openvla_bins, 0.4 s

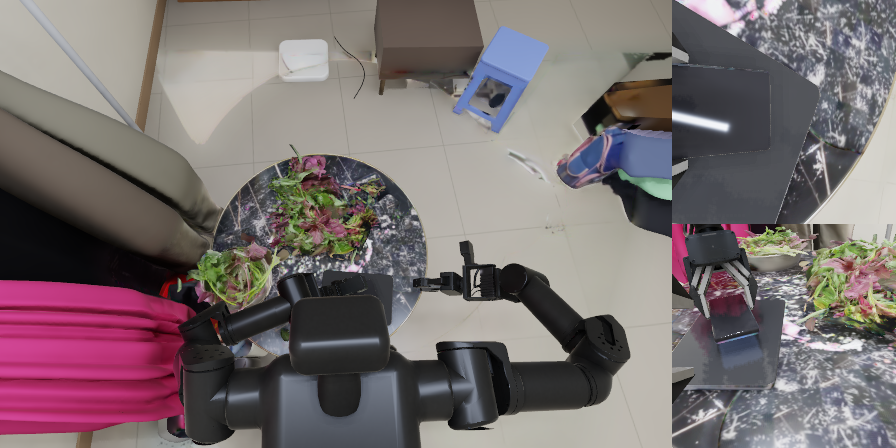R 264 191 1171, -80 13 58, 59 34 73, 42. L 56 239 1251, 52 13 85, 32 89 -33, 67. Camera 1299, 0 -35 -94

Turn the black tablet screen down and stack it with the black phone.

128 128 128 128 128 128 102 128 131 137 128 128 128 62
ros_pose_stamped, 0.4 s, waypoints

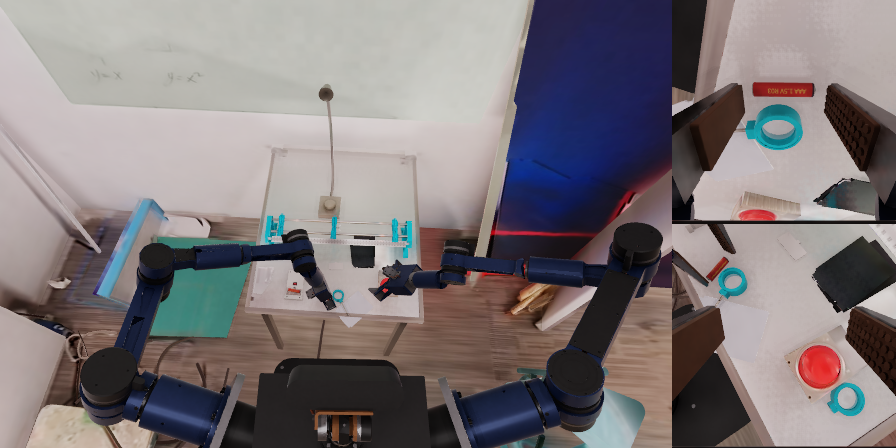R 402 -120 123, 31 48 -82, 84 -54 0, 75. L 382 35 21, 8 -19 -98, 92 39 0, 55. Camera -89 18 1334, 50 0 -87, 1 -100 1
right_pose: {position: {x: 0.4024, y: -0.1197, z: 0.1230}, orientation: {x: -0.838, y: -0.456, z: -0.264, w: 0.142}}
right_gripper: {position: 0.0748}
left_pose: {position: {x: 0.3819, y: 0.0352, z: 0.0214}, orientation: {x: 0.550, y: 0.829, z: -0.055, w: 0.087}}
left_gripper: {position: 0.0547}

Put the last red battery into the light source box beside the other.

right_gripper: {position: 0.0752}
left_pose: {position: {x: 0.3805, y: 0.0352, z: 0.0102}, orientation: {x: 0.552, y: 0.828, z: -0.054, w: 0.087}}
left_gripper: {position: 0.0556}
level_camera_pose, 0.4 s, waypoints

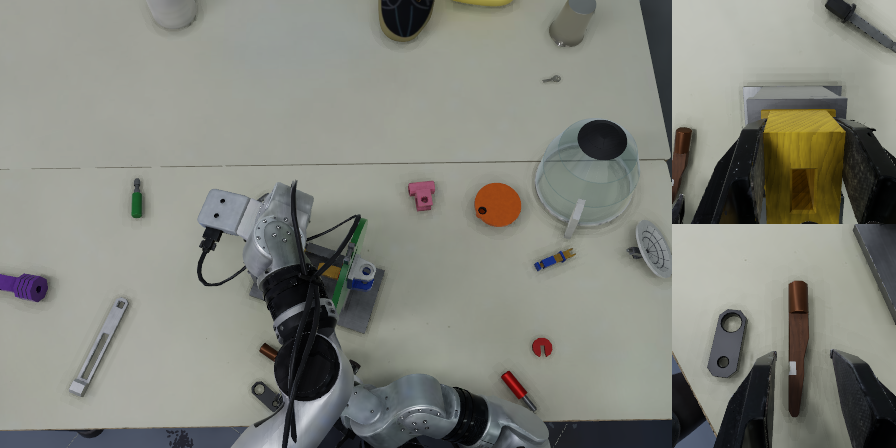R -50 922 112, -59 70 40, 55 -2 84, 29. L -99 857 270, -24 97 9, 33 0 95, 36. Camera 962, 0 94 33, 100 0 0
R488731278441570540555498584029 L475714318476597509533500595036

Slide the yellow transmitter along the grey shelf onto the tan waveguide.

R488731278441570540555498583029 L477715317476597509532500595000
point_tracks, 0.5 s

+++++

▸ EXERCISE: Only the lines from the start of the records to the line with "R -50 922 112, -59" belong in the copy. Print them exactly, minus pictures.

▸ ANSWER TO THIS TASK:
openvla_bins, 0.4 s

R 264 191 1171, -80 13 58, 59 34 73, 42. L 56 239 1251, 52 13 85, 32 89 -33, 67. Camera 1299, 0 -35 -94

Turn the black tablet screen down and stack it with the black phone.

128 128 128 128 128 128 102 128 131 137 128 128 128 62
ros_pose_stamped, 0.4 s, waypoints

R 402 -120 123, 31 48 -82, 84 -54 0, 75. L 382 35 21, 8 -19 -98, 92 39 0, 55. Camera -89 18 1334, 50 0 -87, 1 -100 1
right_pose: {position: {x: 0.4024, y: -0.1197, z: 0.1230}, orientation: {x: -0.838, y: -0.456, z: -0.264, w: 0.142}}
right_gripper: {position: 0.0748}
left_pose: {position: {x: 0.3819, y: 0.0352, z: 0.0214}, orientation: {x: 0.550, y: 0.829, z: -0.055, w: 0.087}}
left_gripper: {position: 0.0547}

Put the last red battery into the light source box beside the other.

right_gripper: {position: 0.0752}
left_pose: {position: {x: 0.3805, y: 0.0352, z: 0.0102}, orientation: {x: 0.552, y: 0.828, z: -0.054, w: 0.087}}
left_gripper: {position: 0.0556}
level_camera_pose, 0.4 s, waypoints

R -50 922 112, -59 70 40, 55 -2 84, 29. L -99 857 270, -24 97 9, 33 0 95, 36. Camera 962, 0 94 33, 100 0 0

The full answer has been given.